Due to difficulties in enrolling treatment-naïve patients, data collection was limited to 26 enrolled patients of 100 planned patients (aged 5.1-35.5 years) all of whom were non-naïve to treatment. Fifteen (58%) patients completed the study. There were 11/26 (42%) seropositive patients at baseline (Ab +), and 2/26 (8%) others developed intermittent seropositivity by Week 13. A total of 9/26 patients (35%) had ≥ 1 sample positive for neutralizing antibodies. Baseline uGAG levels were low due to prior idursulfase treatment and did not change appreciably thereafter. Ab + patients had persistently higher uGAG levels at entry and throughout the study than Ab - patients. Nine of 26 (34%) patients reported IRAEs. Ab + patients appeared to have a higher risk of developing IRAEs than Ab - patients. However, the relative risk was not statistically significant and decreased after adjustment for age.
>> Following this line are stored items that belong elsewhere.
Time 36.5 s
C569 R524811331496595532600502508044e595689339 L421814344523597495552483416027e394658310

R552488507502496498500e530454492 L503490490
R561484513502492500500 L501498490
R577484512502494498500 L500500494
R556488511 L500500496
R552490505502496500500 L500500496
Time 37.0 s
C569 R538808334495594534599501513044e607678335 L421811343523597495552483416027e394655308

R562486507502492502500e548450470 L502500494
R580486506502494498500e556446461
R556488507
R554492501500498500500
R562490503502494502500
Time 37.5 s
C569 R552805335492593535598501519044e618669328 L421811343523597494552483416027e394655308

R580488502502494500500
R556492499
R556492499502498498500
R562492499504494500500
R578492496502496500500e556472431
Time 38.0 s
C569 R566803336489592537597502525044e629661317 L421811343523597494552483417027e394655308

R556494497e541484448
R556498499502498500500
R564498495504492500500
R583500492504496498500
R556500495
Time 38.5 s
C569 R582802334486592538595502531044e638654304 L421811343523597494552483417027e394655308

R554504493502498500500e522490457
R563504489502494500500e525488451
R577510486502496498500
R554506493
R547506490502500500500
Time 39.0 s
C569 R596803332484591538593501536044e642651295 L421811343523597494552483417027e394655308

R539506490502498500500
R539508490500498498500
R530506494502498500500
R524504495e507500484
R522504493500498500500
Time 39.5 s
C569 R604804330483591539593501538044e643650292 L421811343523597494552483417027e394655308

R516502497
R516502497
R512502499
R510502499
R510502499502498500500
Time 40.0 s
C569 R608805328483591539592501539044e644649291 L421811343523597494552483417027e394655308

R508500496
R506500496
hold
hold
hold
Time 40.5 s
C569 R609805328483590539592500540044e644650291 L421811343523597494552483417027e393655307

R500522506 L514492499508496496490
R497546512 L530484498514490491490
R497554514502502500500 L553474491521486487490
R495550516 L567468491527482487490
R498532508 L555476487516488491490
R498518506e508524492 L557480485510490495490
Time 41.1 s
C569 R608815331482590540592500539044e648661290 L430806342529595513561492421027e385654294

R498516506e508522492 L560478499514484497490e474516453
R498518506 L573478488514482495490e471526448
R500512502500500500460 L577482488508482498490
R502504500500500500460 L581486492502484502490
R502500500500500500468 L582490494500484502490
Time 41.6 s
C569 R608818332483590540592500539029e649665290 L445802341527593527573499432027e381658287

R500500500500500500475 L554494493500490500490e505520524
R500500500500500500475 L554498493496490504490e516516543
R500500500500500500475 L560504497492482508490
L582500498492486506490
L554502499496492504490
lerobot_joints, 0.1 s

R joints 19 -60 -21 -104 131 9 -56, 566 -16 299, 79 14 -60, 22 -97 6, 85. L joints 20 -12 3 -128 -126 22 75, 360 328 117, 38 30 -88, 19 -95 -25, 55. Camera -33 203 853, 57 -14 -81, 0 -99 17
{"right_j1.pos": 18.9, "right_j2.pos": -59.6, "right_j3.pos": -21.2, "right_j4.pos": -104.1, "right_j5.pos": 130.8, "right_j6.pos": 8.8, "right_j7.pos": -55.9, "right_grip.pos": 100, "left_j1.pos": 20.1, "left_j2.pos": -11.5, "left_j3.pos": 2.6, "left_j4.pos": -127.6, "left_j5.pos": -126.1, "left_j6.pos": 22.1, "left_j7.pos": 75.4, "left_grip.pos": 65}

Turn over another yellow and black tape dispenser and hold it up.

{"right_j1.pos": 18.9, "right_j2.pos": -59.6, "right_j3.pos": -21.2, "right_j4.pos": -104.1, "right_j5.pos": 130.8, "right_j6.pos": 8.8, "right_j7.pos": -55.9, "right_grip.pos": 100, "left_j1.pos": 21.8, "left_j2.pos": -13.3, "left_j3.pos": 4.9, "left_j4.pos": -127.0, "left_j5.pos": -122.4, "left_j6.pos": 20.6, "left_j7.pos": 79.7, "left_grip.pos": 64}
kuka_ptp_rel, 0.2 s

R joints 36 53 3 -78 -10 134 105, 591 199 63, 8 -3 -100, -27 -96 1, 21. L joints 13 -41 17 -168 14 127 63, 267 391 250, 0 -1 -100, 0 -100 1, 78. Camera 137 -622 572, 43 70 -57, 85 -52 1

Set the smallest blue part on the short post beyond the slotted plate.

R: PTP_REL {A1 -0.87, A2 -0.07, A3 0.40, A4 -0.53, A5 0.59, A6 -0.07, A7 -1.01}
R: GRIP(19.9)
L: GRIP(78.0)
50% of study patients developed idursulfase antibodies. Notably Ab + patients had persistently higher average uGAG levels. A clear association between IRAEs and antibodies was not established.
这项针对已纳入亨特结果调查(HOS)(NCT00882921)的黏多糖贮积症II型(MPS II)患者进行的为期109周的非随机观察性研究,评估了艾度硫酸酯酶的长期免疫原性,并研究了艾度硫酸酯酶特异性抗体产生对治疗安全性(通过输注相关不良事件[IRAEs])和药效学(通过尿糖胺聚糖[uGAGs])的影响。
年龄≥5岁、无论艾度硫酸酯酶治疗状态如何均纳入HOS的男性患者符合条件。每12周采集血样/尿样进行抗艾度硫酸酯酶抗体检测和uGAG测量。
由于难以招募初治患者,数据收集仅限于计划纳入的100例患者中的26例已入组患者(年龄5.1 - 35.5岁),所有患者均非初治。15例(58%)患者完成了研究。基线时11/26例(42%)患者血清学阳性(Ab +),另外2/26例(8%)患者在第13周时出现间歇性血清学阳性。总共9/26例患者(35%)有≥1份样本的中和抗体呈阳性。由于之前接受过艾度硫酸酯酶治疗,基线uGAG水平较低,此后未出现明显变化。Ab +患者在入组时及整个研究过程中的uGAG水平持续高于Ab -患者。26例患者中有9例(34%)报告了IRAEs。Ab +患者发生IRAEs的风险似乎高于Ab -患者。然而,相对风险无统计学意义,且在调整年龄后有所降低。
50%的研究患者产生了艾度硫酸酯酶抗体。值得注意的是,Ab +患者的平均uGAG水平持续较高。未确立IRAEs与抗体之间的明确关联。